Entre las diez acusaciones que presentó el fiscal contra el fraile agustino el cinco de mayo de 1572, la número seis establece que: ‘el dicho fray Luis de León ha dicho y afirmado que los Cantares de Salomón eran carmen amatorium ad suam uxorem [poema de amores a su esposa], y profanando los dichos Cantares, los tradujo en lengua vulgar, y están y andan en poder de muchas personas’ [por lo que] el delito que el fiscal percibe en relación con esta obra es doble: no sólo haberla traducido al vulgar, sino […] haberla interpretado de […] manera que cuestionaba la tradición.[12]
Sólo cuatro años, sin embargo, Fray Luis de León es mantenido en prisión, merced a sus propios argumentos que lo devuelven a la Universidad y a su convento, aunque es precisa su retractación y la eliminación de los ejemplares conocidos en su tiempo.

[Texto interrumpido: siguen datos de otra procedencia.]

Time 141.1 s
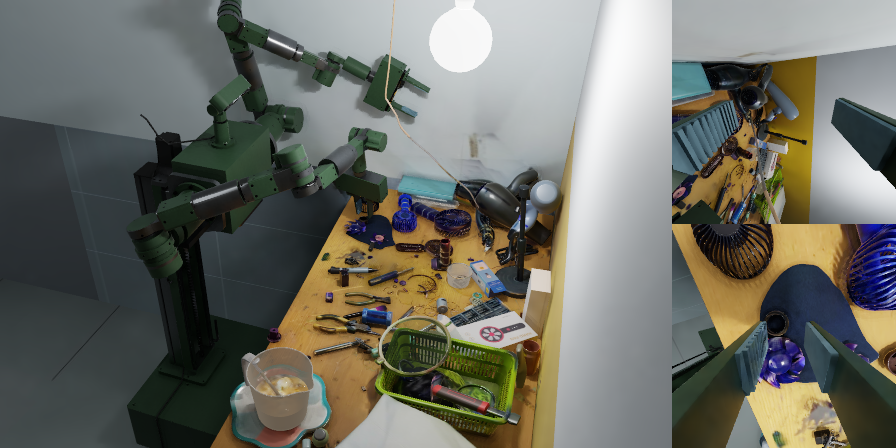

No obstante, pasa a la posteridad su traducción y estudio de los poemas bíblicos. Ahí en donde explica que se veían
“pintados al vivo los amorosos fuegos de los demás amantes, los encendidos deseos, los perpetuos cuidados, las recias congojas que la ausencia [sic] y el temor en ellos causan, juntamente en los celos y sospechas que entre ellos se mueven. [Y además] se oye el sonido de los ardientes suspiros, mensajeros del corazón, y de las amorosas quejas y dulces razonamientos, que unas veces van vestidos de esperanza, otras de temor, otras de tristeza o alegría; y, en breve, todos aquellos sentimientos que los apasionados amantes probar suelen…”[13].

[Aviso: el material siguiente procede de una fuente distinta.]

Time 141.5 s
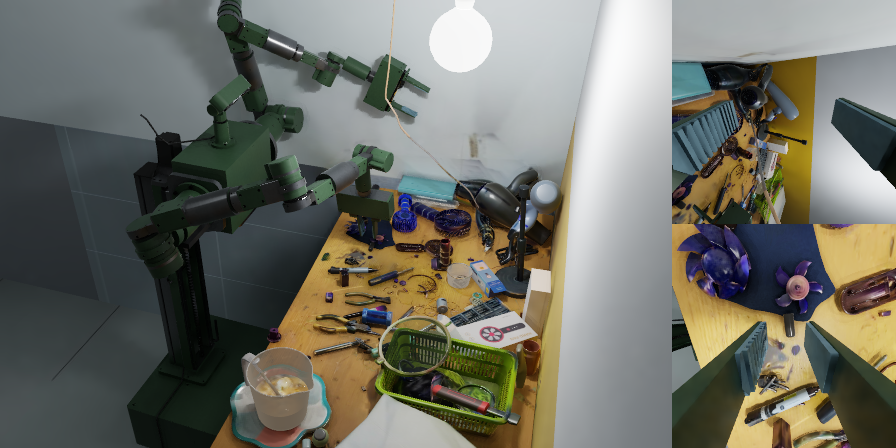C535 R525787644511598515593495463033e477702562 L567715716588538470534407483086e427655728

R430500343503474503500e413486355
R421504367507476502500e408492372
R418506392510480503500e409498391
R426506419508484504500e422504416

[Explicación] Así que, partiendo de estos antecedentes, y de nuestra vieja inclinación por la lectura de la biblia, en donde encontrábamos historias, narraciones fantásticas, geografías desconocidas, poemas, refranes y consejos —como en los libros sapienciales—, nos dio por revisar, en primer lugar, nuestra ajada Nacar Colunga[14], la que conservamos desde el setenta y dos, del siglo pasado, cuando iniciamos el Seminario, y luego la que años más tarde alguno de nuestros parientes nos obsequia: la Latinoamericana.

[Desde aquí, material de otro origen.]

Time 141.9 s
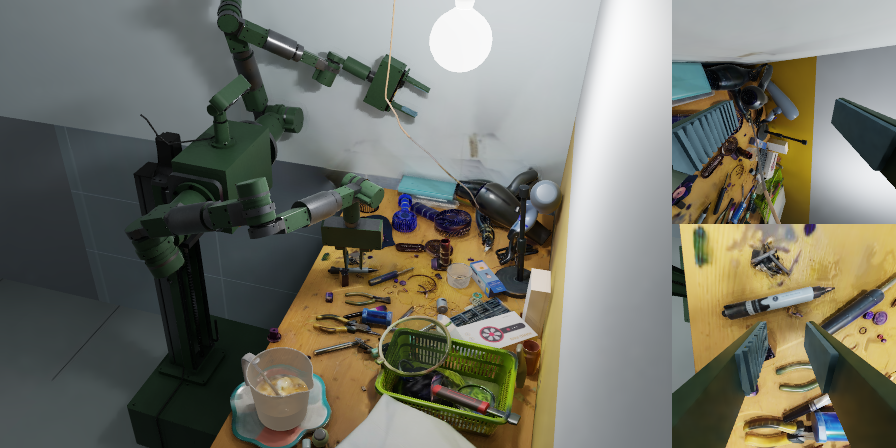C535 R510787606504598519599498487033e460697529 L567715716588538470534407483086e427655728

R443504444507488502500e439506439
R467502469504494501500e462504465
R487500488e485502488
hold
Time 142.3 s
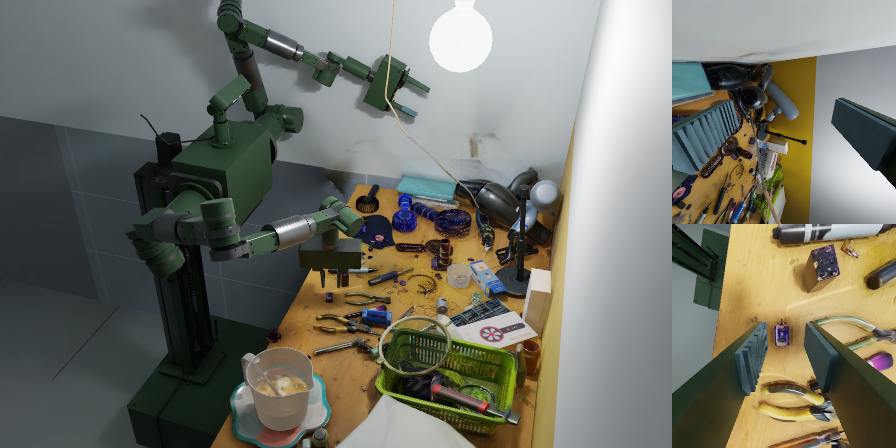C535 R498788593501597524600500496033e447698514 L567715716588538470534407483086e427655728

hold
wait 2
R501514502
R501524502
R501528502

Nuestra intención inicial fue confrontar la traducción del Cantar en ambas, de donde resulta lo que intuíamos: que todos los versos eran diferentes, tanto en su composición como en la naturaleza de sus palabras. Que era evidente el sesgo de las traslaciones, las sensibilidades e intenciones distintas del traductor, expresadas verso a verso; si bien su homogeneidad literaria se mantenía, al igual que el hilo de la narración.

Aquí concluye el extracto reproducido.